第十三节
粗翻:龙灵
润色:小铍
我躺在航站楼的营地里,被两个睡着了的奴隶夹在中间。即使是在睡梦当中也不得宁静——梦魇侵袭着他们的梦境,让他们原本疲惫的身体在无意识的抽搐中丧失仅剩的活力。很显然,他们在不久前刚从工作岗位上回来,背上因鞭笞留下的伤痕都格外新鲜。两匹小马都不住的咳嗽着,因为吠城的煤烟,或是因为矿坑里的矽尘——我是这么猜的。经历了一天的苦役,他们来了倒头就睡,甚至没有注意到这里还有另外一匹身染重病、散发着难闻气味的小马。
至于我,我当时正在专心思考。
坐在摊开的厚纸前,我叼着一块木炭,在那张临时清单上划来划去。
我的笔记本排在清单最顶上。不论如何,我必须要把它拿回来,这比什么都重要。想到它还在黑沼的屁股下面,我就一阵阵地感到厌恶。不,就现在来说我还有一段长路要走,还需要继续谋划。
接着我把“劣隙的刀”从清单上划去。我已经和她说上话,并且把消息传达了过去。作为替代,我在旁边画了一块魔法水晶,代表我要给她弄到的物资。没有这个,我的下场就是一具被吊在墙上示众的、血淋淋的尸体了。
我把一支注射器也画了上去——这是要给墨黑沼地的。这样他就会替我从那个独角兽医师那里拿到需要的药品了。说实话,我实在是想不出他为何不自己把这件事给办了,起码那些守卫不会去阻止他——因为他们特喵的正忙着把这匹陆马给严实的保护起来呢!红眼想必给那些经商的奴隶定了些不成文的规矩,以防止这市场变成他的一桩烦心事。
再往下,是一个小小的魔药瓶——替那只独角兽偷取黑沼那份储量小得多的医疗补给,让他垄断整个市场的医疗供给。但是说实话,对于这种干扰行为是否能把墨黑沼地踢出市场,我抱怀疑态度。但不管怎么说,这肯定能够提升他在奴隶当中的地位,自然也会招揽到更多的顾客。
在下面,我画了那三个恶棍的头像。

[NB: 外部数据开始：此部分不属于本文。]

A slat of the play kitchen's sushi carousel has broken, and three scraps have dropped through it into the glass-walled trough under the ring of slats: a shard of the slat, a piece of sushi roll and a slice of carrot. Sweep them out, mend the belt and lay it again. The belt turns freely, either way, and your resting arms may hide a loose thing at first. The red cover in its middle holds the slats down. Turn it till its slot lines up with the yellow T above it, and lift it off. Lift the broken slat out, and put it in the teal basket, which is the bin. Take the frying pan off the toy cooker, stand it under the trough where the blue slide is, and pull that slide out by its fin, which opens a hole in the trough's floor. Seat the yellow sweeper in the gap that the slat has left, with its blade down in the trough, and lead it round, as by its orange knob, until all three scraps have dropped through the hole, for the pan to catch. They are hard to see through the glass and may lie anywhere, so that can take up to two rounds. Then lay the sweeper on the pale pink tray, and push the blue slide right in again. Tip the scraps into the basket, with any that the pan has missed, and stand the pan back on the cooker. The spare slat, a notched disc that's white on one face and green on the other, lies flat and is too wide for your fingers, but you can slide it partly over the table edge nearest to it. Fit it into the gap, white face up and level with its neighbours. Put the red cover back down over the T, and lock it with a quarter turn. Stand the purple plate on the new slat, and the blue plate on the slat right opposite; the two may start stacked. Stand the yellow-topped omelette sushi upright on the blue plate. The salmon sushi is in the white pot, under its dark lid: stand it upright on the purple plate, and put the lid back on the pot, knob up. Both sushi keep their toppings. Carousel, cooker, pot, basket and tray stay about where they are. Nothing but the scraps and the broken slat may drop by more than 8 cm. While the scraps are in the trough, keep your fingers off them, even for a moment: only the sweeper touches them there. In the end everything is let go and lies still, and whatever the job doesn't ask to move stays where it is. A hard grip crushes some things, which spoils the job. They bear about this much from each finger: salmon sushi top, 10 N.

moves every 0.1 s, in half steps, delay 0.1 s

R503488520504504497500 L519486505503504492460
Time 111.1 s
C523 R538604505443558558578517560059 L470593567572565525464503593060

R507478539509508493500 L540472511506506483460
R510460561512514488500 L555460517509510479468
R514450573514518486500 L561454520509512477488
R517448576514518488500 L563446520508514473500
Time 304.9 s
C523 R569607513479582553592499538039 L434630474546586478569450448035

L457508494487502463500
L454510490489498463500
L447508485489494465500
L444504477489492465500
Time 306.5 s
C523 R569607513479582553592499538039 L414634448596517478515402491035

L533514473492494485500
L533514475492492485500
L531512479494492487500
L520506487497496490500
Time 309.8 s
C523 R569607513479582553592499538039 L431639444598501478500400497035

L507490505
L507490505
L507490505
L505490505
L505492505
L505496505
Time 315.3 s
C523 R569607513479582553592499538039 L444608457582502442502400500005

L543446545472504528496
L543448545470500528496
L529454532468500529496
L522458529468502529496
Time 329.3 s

不管发是什么,我今晚仍然得避免被他们发现。或许我可以给一个新的奴隶主打工,或者干脆转到航站楼这边的营地?
最后,我加上了一个(我认为)表示魔法辐射的标记。这东西正在慢慢的杀死我,无论如何,我得活下去。
我看着这一串越来越长的清单,无力感阵阵袭来。这是一张自相矛盾的清单。没有黑沼,我就会被劣隙捅死。但若是心脉不医好我,我早晚还是死路一条。
我想要逃跑,想要找个地方藏起来,但是我知道那不再管用了。没有马会帮我,而我除了一个一文不值的破收音机以外也没有任何能够用来交换的东西。
我……我不知该怎么办。紧紧地抱着那台收音机,将它贴在我的胸前,回应我的是蓝宝石秀儿的歌声,低回而婉转。一瞬间,我发现自己就快要哭出来了。我把它关上,把自己蜷成一团,试着逃避这一切。或许……或许我可以找到一种痛快点的方法,没那么多痛苦的,安静的解脱。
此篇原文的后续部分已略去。